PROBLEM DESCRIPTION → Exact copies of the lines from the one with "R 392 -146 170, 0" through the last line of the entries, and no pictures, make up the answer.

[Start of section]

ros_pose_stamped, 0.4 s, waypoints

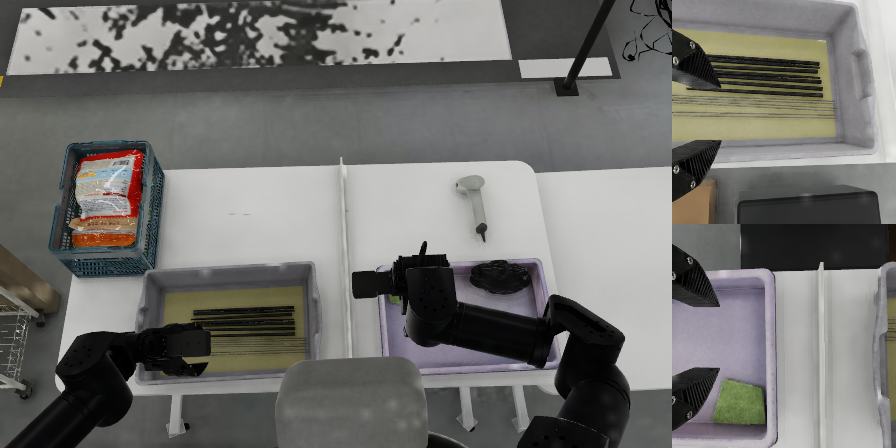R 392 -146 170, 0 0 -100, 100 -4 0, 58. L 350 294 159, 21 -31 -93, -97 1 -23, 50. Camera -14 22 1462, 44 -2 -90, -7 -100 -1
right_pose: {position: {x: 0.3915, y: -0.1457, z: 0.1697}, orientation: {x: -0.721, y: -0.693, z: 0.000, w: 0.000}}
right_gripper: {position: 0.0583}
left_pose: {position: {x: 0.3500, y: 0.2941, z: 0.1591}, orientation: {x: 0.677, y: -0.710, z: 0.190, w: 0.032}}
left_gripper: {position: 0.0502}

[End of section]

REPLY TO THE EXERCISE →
R 392 -146 170, 0 0 -100, 100 -4 0, 58. L 350 294 159, 21 -31 -93, -97 1 -23, 50. Camera -14 22 1462, 44 -2 -90, -7 -100 -1
right_pose: {position: {x: 0.3915, y: -0.1457, z: 0.1697}, orientation: {x: -0.721, y: -0.693, z: 0.000, w: 0.000}}
right_gripper: {position: 0.0583}
left_pose: {position: {x: 0.3500, y: 0.2941, z: 0.1591}, orientation: {x: 0.677, y: -0.710, z: 0.190, w: 0.032}}
left_gripper: {position: 0.0502}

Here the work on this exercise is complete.